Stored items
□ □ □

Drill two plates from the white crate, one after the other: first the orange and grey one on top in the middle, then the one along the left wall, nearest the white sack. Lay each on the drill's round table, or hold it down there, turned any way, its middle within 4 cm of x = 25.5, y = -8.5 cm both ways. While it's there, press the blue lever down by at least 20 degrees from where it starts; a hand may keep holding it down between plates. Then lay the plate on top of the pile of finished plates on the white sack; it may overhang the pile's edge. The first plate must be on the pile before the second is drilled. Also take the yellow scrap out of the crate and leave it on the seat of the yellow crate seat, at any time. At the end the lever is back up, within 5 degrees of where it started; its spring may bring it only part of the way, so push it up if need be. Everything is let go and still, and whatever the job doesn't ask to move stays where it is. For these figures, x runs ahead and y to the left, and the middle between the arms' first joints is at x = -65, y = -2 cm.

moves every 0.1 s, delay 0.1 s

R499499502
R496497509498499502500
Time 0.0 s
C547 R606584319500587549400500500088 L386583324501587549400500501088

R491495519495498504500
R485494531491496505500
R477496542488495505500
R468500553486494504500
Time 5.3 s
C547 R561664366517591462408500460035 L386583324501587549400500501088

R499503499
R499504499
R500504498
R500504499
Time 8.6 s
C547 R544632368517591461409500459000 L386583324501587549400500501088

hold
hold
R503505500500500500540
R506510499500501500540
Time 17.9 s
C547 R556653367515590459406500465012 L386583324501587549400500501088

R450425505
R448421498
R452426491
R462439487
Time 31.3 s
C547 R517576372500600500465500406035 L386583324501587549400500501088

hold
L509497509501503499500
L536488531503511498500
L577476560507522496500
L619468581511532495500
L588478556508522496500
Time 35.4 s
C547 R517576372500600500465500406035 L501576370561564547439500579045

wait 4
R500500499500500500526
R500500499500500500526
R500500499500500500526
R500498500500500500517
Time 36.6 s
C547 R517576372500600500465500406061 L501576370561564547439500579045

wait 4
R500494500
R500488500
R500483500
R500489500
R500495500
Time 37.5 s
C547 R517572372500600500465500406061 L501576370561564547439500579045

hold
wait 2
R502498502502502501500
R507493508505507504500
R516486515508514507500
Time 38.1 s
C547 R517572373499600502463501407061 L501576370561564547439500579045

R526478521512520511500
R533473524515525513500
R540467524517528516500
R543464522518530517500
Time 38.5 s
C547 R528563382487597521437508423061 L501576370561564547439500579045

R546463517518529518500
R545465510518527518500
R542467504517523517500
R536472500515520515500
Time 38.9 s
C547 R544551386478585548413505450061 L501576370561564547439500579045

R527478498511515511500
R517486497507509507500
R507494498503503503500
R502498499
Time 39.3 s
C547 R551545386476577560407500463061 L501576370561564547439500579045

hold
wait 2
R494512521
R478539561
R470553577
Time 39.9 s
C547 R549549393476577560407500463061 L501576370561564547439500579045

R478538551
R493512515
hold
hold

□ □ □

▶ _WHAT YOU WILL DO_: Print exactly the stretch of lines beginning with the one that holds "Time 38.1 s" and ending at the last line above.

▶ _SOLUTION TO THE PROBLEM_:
Time 38.1 s
C547 R517572373499600502463501407061 L501576370561564547439500579045

R526478521512520511500
R533473524515525513500
R540467524517528516500
R543464522518530517500
Time 38.5 s
C547 R528563382487597521437508423061 L501576370561564547439500579045

R546463517518529518500
R545465510518527518500
R542467504517523517500
R536472500515520515500
Time 38.9 s
C547 R544551386478585548413505450061 L501576370561564547439500579045

R527478498511515511500
R517486497507509507500
R507494498503503503500
R502498499
Time 39.3 s
C547 R551545386476577560407500463061 L501576370561564547439500579045

hold
wait 2
R494512521
R478539561
R470553577
Time 39.9 s
C547 R549549393476577560407500463061 L501576370561564547439500579045

R478538551
R493512515
hold
hold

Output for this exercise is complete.